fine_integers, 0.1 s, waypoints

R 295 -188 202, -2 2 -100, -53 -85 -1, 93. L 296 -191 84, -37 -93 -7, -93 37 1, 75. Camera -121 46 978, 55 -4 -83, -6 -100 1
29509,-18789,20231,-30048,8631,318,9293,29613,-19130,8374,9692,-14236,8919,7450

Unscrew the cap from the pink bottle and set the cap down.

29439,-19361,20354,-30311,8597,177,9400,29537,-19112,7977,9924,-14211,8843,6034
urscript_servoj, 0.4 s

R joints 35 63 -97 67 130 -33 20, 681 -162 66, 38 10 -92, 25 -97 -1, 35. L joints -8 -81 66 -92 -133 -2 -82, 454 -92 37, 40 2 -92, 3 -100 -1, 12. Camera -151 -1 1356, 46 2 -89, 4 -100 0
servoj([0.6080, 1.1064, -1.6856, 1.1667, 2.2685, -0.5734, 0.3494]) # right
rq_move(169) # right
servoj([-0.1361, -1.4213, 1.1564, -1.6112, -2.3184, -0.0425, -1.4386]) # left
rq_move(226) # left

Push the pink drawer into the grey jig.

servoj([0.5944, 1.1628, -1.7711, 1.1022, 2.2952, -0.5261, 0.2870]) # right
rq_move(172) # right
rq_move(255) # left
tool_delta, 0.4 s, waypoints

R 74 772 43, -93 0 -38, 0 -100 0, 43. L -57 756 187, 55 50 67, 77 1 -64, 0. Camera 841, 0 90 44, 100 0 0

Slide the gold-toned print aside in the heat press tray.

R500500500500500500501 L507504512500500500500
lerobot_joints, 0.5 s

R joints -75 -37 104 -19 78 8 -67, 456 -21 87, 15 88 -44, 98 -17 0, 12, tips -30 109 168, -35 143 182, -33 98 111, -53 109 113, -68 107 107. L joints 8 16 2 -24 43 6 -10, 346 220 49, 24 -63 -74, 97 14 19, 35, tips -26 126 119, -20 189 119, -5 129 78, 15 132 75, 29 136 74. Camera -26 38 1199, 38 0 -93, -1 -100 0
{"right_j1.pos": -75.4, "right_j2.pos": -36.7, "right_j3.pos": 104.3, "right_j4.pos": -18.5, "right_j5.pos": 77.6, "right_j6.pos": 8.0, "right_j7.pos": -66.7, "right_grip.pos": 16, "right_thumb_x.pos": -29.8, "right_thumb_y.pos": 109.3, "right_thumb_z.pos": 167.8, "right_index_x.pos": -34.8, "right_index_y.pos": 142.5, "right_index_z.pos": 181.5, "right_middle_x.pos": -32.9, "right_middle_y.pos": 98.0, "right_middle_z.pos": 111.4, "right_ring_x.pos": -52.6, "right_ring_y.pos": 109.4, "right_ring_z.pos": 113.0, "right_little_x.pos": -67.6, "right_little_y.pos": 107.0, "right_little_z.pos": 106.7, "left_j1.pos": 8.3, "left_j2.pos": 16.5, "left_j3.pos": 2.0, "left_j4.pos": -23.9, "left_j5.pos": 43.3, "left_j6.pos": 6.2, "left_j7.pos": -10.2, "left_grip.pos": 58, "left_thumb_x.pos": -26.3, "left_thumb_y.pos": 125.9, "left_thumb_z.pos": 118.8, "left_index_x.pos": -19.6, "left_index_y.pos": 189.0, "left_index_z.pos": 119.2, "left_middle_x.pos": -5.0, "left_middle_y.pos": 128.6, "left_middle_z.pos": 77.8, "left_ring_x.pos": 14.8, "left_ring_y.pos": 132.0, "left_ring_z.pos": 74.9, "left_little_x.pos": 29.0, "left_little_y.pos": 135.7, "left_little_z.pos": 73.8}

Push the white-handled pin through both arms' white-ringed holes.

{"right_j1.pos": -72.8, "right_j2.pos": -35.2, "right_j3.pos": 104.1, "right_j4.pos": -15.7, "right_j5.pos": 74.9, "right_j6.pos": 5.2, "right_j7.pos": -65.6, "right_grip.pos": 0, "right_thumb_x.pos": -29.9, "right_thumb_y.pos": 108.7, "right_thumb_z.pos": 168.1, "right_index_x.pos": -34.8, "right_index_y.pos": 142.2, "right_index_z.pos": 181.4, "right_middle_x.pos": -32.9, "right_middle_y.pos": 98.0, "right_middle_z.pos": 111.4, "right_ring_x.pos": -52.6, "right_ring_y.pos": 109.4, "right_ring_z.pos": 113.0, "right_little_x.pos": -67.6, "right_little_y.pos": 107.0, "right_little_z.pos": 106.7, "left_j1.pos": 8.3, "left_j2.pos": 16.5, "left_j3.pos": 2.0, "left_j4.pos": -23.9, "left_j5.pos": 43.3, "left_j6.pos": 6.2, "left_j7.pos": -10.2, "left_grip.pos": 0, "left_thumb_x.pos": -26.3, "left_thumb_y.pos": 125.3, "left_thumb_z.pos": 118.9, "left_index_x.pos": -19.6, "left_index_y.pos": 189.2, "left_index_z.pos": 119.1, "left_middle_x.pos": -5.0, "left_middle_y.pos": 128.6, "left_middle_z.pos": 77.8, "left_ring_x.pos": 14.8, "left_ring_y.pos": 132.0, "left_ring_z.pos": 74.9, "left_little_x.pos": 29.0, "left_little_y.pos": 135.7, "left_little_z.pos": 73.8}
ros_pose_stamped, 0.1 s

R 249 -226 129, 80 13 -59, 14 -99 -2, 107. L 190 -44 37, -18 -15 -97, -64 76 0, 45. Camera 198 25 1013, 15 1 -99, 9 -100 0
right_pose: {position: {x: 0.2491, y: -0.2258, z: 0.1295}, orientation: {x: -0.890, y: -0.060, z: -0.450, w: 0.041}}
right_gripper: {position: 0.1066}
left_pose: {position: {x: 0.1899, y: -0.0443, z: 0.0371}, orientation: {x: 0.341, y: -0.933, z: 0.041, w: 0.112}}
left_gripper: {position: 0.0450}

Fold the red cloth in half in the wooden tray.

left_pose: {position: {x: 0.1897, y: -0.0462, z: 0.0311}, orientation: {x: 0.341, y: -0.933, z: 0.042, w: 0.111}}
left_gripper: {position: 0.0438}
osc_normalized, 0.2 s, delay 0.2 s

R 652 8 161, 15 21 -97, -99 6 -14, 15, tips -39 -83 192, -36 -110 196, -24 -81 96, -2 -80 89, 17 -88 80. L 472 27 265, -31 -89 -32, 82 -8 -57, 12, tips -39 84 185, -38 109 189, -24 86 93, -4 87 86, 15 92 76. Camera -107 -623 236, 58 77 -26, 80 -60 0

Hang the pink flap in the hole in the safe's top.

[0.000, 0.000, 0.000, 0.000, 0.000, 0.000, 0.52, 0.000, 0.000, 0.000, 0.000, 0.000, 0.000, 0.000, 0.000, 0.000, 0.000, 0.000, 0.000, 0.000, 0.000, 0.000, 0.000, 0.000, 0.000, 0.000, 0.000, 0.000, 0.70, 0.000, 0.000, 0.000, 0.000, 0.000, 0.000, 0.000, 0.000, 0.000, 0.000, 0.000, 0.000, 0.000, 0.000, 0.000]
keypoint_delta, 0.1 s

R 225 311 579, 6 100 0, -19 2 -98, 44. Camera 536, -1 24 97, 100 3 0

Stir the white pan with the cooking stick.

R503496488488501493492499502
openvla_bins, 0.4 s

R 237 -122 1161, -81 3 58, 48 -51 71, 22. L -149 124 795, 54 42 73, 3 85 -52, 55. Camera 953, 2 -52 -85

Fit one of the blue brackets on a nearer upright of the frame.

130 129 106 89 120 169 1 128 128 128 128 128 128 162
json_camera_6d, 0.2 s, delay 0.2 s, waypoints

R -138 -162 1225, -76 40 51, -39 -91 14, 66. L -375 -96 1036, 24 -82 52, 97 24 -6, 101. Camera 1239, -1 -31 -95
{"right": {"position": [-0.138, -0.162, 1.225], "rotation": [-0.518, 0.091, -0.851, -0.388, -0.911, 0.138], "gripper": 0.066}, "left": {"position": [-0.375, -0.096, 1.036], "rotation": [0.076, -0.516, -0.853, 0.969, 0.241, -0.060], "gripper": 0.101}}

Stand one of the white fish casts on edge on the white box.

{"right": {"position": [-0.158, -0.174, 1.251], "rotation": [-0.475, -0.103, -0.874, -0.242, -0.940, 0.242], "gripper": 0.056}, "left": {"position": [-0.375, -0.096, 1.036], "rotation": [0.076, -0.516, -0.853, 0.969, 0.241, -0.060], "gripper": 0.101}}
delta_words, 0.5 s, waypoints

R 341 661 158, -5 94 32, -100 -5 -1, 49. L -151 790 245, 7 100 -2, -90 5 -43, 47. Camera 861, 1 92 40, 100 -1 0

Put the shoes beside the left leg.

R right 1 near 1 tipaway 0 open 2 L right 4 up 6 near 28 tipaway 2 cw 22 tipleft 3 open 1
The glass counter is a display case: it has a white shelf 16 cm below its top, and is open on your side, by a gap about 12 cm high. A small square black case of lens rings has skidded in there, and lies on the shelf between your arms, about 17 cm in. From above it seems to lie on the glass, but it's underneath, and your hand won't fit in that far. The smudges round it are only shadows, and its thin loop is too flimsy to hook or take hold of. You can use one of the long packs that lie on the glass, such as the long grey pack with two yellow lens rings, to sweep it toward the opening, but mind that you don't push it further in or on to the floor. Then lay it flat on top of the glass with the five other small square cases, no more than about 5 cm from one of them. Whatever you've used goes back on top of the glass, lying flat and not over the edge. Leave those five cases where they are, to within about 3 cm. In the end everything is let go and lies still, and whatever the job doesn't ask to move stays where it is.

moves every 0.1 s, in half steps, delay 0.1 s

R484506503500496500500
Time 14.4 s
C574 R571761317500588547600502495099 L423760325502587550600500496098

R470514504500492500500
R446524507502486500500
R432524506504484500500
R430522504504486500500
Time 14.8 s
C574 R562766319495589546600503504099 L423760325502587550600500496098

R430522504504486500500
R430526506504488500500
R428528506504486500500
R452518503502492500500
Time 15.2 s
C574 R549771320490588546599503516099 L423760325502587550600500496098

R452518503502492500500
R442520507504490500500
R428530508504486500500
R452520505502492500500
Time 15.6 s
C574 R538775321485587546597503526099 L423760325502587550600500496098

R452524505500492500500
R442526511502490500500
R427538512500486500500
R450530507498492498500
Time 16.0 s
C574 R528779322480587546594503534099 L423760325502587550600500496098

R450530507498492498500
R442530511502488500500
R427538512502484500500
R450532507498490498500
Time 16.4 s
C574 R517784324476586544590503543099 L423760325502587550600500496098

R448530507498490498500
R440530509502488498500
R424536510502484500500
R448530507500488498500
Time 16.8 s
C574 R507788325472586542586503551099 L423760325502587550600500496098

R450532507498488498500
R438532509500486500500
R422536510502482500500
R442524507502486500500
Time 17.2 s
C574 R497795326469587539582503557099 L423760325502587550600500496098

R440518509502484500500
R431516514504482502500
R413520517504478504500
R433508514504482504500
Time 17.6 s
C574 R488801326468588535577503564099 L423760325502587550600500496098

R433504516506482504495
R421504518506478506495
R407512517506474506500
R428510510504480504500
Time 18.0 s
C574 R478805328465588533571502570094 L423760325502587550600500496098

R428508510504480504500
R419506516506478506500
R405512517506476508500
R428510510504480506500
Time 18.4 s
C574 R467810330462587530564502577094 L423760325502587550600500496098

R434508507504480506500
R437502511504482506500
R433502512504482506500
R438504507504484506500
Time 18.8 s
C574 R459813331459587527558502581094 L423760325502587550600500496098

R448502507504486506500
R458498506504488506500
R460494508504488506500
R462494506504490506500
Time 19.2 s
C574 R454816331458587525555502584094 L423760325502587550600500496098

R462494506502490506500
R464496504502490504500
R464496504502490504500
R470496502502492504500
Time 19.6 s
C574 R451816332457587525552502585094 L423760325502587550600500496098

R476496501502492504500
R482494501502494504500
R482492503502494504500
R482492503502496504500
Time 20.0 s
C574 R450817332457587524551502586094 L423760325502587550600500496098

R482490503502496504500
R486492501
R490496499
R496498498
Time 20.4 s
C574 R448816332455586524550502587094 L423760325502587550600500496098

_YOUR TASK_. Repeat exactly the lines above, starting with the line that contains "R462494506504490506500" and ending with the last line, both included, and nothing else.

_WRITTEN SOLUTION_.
R462494506504490506500
Time 19.2 s
C574 R454816331458587525555502584094 L423760325502587550600500496098

R462494506502490506500
R464496504502490504500
R464496504502490504500
R470496502502492504500
Time 19.6 s
C574 R451816332457587525552502585094 L423760325502587550600500496098

R476496501502492504500
R482494501502494504500
R482492503502494504500
R482492503502496504500
Time 20.0 s
C574 R450817332457587524551502586094 L423760325502587550600500496098

R482490503502496504500
R486492501
R490496499
R496498498
Time 20.4 s
C574 R448816332455586524550502587094 L423760325502587550600500496098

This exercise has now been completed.